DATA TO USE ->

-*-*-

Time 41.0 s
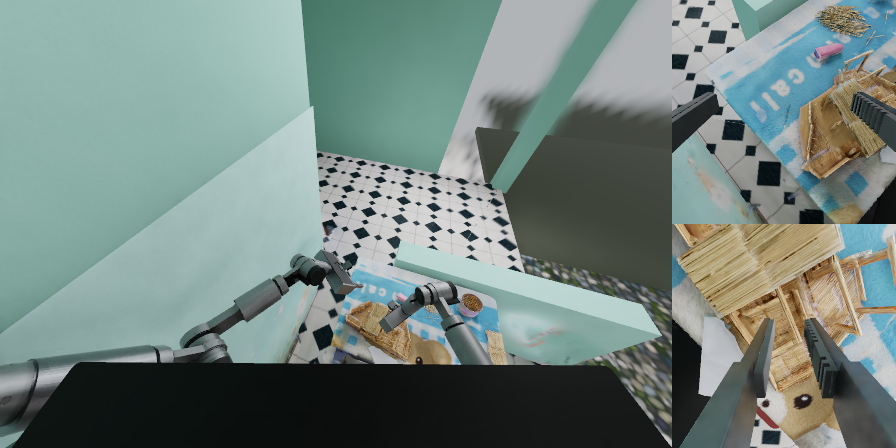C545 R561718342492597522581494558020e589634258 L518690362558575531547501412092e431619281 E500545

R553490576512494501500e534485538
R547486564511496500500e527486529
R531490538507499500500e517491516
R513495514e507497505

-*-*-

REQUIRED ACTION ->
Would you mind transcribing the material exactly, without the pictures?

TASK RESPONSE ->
Time 41.0 s
C545 R561718342492597522581494558020e589634258 L518690362558575531547501412092e431619281 E500545

R553490576512494501500e534485538
R547486564511496500500e527486529
R531490538507499500500e517491516
R513495514e507497505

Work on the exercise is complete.